The low key and occasionally laugh out loud funny British humor that Monty Python was known for is present, but it takes a backseat to a generally pleasing whimsy as Kevin keeps acclimating to each new adventure, using his love for history and legends to keep his footing. He even strikes up a friendship and near adoptive father in Agamemnon, who is much nicer here than he was in Homer’s Iliad and played convincingly by Sean Connery. Even with the Scottish accent.
The film’s sequences of jumps through time and space ultimately culminate in a light-hearted conversation about technology’s seductive grasp and how moral or even intelligent a creator of the universe would be in the state it’s in and has been.
Ralph Richardson, who I mentioned earlier as Ulrich the sardonic sorcerer from Dragonslayer, is back as the bandits’ rankled boss, the Supreme Being.
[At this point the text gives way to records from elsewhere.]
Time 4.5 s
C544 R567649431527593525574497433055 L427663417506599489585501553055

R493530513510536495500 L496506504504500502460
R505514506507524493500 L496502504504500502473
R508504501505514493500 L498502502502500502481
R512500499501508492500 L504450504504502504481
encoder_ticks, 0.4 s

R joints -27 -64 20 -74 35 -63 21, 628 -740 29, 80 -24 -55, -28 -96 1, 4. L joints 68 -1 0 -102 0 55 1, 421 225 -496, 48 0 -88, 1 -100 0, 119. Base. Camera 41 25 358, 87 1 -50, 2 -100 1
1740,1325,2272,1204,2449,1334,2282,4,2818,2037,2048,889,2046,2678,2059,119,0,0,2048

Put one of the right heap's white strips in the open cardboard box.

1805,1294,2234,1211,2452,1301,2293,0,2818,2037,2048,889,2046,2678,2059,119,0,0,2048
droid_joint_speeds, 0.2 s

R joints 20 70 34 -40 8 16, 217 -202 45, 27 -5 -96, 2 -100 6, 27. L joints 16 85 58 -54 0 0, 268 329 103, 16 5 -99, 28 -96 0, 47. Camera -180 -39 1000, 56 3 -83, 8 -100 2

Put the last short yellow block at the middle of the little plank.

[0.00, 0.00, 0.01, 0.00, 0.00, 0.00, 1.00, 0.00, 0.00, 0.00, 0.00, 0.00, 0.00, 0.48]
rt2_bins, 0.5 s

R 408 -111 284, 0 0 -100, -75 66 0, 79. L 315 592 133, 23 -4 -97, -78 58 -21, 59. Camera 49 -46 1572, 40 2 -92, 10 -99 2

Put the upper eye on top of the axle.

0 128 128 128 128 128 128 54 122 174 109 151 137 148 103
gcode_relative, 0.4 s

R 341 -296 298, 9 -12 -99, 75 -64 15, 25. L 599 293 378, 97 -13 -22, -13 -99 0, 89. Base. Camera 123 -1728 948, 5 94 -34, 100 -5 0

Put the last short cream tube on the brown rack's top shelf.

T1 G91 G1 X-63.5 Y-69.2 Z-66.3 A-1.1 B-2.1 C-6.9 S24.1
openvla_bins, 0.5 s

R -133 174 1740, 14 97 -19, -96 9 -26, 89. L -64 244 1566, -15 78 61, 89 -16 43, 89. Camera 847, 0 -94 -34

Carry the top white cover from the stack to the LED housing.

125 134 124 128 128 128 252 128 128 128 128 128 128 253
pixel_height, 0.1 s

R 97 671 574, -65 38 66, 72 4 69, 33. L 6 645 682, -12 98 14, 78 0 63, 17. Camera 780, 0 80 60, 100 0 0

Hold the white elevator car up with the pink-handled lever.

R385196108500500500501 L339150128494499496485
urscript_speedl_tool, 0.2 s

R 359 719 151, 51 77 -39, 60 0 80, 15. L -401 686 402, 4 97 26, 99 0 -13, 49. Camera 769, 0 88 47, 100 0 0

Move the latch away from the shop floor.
God, if he were the most over-it British gentlemen ever.
Whether you agree with the points Gilliam and Time Bandits makes or are just captivated by the fantastical and honestly still great production values on display, one thing is clear to me. After all these years, Time Bandits is still worth your time.
I’ll be back after I watch the next six movies coming my way either by Netflix or on Amazon Prime. All of them will be suitably in tune with the spooky season upon us. Don’t forget your pumpkin spice whatever when the next post comes!
Originally posted 2019-09-26 03:09:31.